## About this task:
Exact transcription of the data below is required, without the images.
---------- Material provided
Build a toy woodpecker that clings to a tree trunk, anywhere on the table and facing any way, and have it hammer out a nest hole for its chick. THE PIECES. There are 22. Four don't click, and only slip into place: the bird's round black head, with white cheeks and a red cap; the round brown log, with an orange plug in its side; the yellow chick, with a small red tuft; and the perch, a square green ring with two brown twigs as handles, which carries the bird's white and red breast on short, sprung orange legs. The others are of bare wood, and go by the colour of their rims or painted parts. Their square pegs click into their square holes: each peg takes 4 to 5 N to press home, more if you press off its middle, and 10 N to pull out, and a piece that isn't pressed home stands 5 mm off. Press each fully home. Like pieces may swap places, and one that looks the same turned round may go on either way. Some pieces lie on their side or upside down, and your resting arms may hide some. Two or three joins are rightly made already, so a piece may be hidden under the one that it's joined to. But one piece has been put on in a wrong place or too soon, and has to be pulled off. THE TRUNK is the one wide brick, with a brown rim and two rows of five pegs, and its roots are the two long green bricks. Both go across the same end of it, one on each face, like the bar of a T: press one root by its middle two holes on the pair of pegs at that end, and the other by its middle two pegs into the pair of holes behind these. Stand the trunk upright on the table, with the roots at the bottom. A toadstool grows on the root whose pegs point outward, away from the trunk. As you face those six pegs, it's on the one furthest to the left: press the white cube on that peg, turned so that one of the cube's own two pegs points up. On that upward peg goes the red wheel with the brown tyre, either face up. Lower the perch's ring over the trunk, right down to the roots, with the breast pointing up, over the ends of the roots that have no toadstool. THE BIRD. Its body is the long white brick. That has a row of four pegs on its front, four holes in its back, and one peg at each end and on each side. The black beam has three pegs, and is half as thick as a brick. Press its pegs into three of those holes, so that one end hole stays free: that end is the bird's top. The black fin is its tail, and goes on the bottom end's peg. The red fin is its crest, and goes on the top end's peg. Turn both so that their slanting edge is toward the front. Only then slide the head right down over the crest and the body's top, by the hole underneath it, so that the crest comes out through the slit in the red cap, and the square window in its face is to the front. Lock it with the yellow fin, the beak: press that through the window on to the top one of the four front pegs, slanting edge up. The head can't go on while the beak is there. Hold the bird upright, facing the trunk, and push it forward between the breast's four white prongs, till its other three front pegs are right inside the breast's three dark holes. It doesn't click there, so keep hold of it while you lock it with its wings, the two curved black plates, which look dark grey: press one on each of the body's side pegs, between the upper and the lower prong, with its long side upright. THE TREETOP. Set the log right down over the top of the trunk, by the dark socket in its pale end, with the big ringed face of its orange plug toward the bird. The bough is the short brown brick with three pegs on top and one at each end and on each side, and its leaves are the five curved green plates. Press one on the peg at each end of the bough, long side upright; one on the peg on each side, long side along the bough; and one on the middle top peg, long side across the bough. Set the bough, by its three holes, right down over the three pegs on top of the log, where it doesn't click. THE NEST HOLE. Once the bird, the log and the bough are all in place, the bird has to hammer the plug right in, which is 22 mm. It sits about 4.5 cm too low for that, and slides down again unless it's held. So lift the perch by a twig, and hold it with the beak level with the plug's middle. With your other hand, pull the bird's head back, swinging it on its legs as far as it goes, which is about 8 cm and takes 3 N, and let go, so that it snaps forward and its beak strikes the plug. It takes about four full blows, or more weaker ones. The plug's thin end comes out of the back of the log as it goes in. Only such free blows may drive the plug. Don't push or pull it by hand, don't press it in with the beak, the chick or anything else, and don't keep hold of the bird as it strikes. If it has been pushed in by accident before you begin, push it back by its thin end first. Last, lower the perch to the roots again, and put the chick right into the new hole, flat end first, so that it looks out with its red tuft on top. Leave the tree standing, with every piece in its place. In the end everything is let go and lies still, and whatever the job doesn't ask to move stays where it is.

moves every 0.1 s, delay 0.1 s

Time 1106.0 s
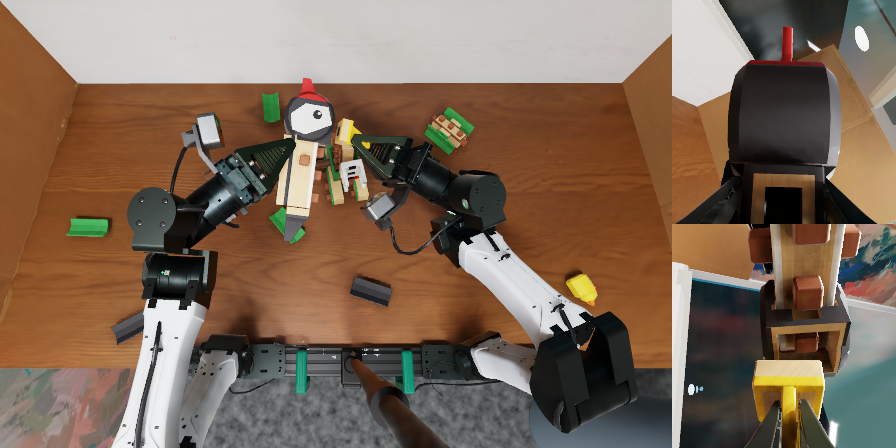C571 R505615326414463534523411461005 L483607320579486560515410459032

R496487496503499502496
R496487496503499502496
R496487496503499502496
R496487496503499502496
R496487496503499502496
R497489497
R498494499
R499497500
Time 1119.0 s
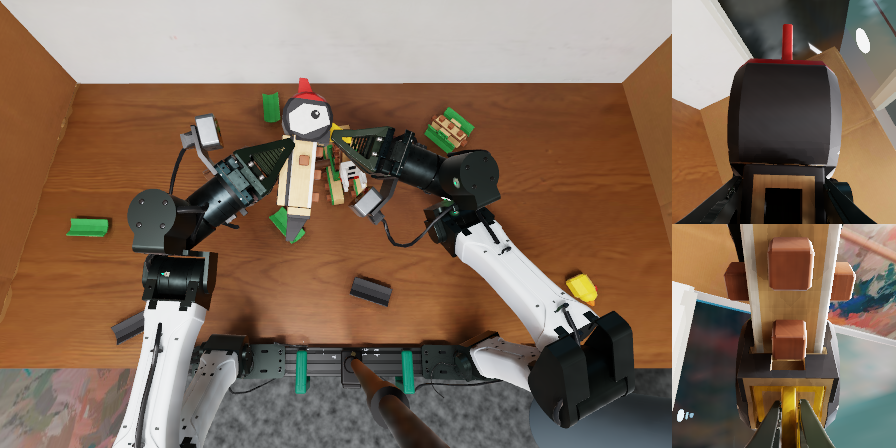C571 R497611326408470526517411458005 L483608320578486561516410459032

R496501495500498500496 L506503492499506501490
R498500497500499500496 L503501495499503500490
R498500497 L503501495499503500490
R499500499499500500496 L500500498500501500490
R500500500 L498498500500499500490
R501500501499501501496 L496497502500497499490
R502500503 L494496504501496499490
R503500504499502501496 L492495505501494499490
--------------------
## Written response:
Build a toy woodpecker that clings to a tree trunk, anywhere on the table and facing any way, and have it hammer out a nest hole for its chick. THE PIECES. There are 22. Four don't click, and only slip into place: the bird's round black head, with white cheeks and a red cap; the round brown log, with an orange plug in its side; the yellow chick, with a small red tuft; and the perch, a square green ring with two brown twigs as handles, which carries the bird's white and red breast on short, sprung orange legs. The others are of bare wood, and go by the colour of their rims or painted parts. Their square pegs click into their square holes: each peg takes 4 to 5 N to press home, more if you press off its middle, and 10 N to pull out, and a piece that isn't pressed home stands 5 mm off. Press each fully home. Like pieces may swap places, and one that looks the same turned round may go on either way. Some pieces lie on their side or upside down, and your resting arms may hide some. Two or three joins are rightly made already, so a piece may be hidden under the one that it's joined to. But one piece has been put on in a wrong place or too soon, and has to be pulled off. THE TRUNK is the one wide brick, with a brown rim and two rows of five pegs, and its roots are the two long green bricks. Both go across the same end of it, one on each face, like the bar of a T: press one root by its middle two holes on the pair of pegs at that end, and the other by its middle two pegs into the pair of holes behind these. Stand the trunk upright on the table, with the roots at the bottom. A toadstool grows on the root whose pegs point outward, away from the trunk. As you face those six pegs, it's on the one furthest to the left: press the white cube on that peg, turned so that one of the cube's own two pegs points up. On that upward peg goes the red wheel with the brown tyre, either face up. Lower the perch's ring over the trunk, right down to the roots, with the breast pointing up, over the ends of the roots that have no toadstool. THE BIRD. Its body is the long white brick. That has a row of four pegs on its front, four holes in its back, and one peg at each end and on each side. The black beam has three pegs, and is half as thick as a brick. Press its pegs into three of those holes, so that one end hole stays free: that end is the bird's top. The black fin is its tail, and goes on the bottom end's peg. The red fin is its crest, and goes on the top end's peg. Turn both so that their slanting edge is toward the front. Only then slide the head right down over the crest and the body's top, by the hole underneath it, so that the crest comes out through the slit in the red cap, and the square window in its face is to the front. Lock it with the yellow fin, the beak: press that through the window on to the top one of the four front pegs, slanting edge up. The head can't go on while the beak is there. Hold the bird upright, facing the trunk, and push it forward between the breast's four white prongs, till its other three front pegs are right inside the breast's three dark holes. It doesn't click there, so keep hold of it while you lock it with its wings, the two curved black plates, which look dark grey: press one on each of the body's side pegs, between the upper and the lower prong, with its long side upright. THE TREETOP. Set the log right down over the top of the trunk, by the dark socket in its pale end, with the big ringed face of its orange plug toward the bird. The bough is the short brown brick with three pegs on top and one at each end and on each side, and its leaves are the five curved green plates. Press one on the peg at each end of the bough, long side upright; one on the peg on each side, long side along the bough; and one on the middle top peg, long side across the bough. Set the bough, by its three holes, right down over the three pegs on top of the log, where it doesn't click. THE NEST HOLE. Once the bird, the log and the bough are all in place, the bird has to hammer the plug right in, which is 22 mm. It sits about 4.5 cm too low for that, and slides down again unless it's held. So lift the perch by a twig, and hold it with the beak level with the plug's middle. With your other hand, pull the bird's head back, swinging it on its legs as far as it goes, which is about 8 cm and takes 3 N, and let go, so that it snaps forward and its beak strikes the plug. It takes about four full blows, or more weaker ones. The plug's thin end comes out of the back of the log as it goes in. Only such free blows may drive the plug. Don't push or pull it by hand, don't press it in with the beak, the chick or anything else, and don't keep hold of the bird as it strikes. If it has been pushed in by accident before you begin, push it back by its thin end first. Last, lower the perch to the roots again, and put the chick right into the new hole, flat end first, so that it looks out with its red tuft on top. Leave the tree standing, with every piece in its place. In the end everything is let go and lies still, and whatever the job doesn't ask to move stays where it is.

moves every 0.1 s, delay 0.1 s

Time 1106.0 s
C571 R505615326414463534523411461005 L483607320579486560515410459032

R496487496503499502496
R496487496503499502496
R496487496503499502496
R496487496503499502496
R496487496503499502496
R497489497
R498494499
R499497500
Time 1119.0 s
C571 R497611326408470526517411458005 L483608320578486561516410459032

R496501495500498500496 L506503492499506501490
R498500497500499500496 L503501495499503500490
R498500497 L503501495499503500490
R499500499499500500496 L500500498500501500490
R500500500 L498498500500499500490
R501500501499501501496 L496497502500497499490
R502500503 L494496504501496499490
R503500504499502501496 L492495505501494499490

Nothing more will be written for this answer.